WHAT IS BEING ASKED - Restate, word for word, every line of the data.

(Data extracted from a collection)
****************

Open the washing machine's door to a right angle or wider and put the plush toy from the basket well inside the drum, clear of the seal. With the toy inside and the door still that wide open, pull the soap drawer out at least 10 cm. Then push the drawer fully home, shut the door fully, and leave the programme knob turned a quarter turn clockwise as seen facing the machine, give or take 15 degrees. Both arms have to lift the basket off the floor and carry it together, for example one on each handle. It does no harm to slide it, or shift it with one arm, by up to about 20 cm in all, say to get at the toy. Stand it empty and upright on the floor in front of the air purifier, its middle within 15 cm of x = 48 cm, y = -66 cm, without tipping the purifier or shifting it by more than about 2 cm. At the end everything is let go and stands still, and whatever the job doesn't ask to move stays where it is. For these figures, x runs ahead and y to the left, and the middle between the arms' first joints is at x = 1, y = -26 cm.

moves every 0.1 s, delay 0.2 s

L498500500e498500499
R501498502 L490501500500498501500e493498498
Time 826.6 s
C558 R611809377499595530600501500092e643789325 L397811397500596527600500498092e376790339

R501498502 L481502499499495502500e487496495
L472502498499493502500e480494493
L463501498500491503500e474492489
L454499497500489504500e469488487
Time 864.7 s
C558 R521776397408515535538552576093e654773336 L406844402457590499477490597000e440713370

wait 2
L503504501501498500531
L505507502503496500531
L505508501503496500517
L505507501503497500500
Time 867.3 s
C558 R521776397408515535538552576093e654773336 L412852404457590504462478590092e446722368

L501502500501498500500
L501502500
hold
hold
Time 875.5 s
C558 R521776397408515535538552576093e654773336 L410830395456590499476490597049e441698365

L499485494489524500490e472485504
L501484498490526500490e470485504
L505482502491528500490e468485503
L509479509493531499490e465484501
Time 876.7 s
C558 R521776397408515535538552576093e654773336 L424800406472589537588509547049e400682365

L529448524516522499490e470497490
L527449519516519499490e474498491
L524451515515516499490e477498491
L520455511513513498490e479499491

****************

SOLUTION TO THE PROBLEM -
Open the washing machine's door to a right angle or wider and put the plush toy from the basket well inside the drum, clear of the seal. With the toy inside and the door still that wide open, pull the soap drawer out at least 10 cm. Then push the drawer fully home, shut the door fully, and leave the programme knob turned a quarter turn clockwise as seen facing the machine, give or take 15 degrees. Both arms have to lift the basket off the floor and carry it together, for example one on each handle. It does no harm to slide it, or shift it with one arm, by up to about 20 cm in all, say to get at the toy. Stand it empty and upright on the floor in front of the air purifier, its middle within 15 cm of x = 48 cm, y = -66 cm, without tipping the purifier or shifting it by more than about 2 cm. At the end everything is let go and stands still, and whatever the job doesn't ask to move stays where it is. For these figures, x runs ahead and y to the left, and the middle between the arms' first joints is at x = 1, y = -26 cm.

moves every 0.1 s, delay 0.2 s

L498500500e498500499
R501498502 L490501500500498501500e493498498
Time 826.6 s
C558 R611809377499595530600501500092e643789325 L397811397500596527600500498092e376790339

R501498502 L481502499499495502500e487496495
L472502498499493502500e480494493
L463501498500491503500e474492489
L454499497500489504500e469488487
Time 864.7 s
C558 R521776397408515535538552576093e654773336 L406844402457590499477490597000e440713370

wait 2
L503504501501498500531
L505507502503496500531
L505508501503496500517
L505507501503497500500
Time 867.3 s
C558 R521776397408515535538552576093e654773336 L412852404457590504462478590092e446722368

L501502500501498500500
L501502500
hold
hold
Time 875.5 s
C558 R521776397408515535538552576093e654773336 L410830395456590499476490597049e441698365

L499485494489524500490e472485504
L501484498490526500490e470485504
L505482502491528500490e468485503
L509479509493531499490e465484501
Time 876.7 s
C558 R521776397408515535538552576093e654773336 L424800406472589537588509547049e400682365

L529448524516522499490e470497490
L527449519516519499490e474498491
L524451515515516499490e477498491
L520455511513513498490e479499491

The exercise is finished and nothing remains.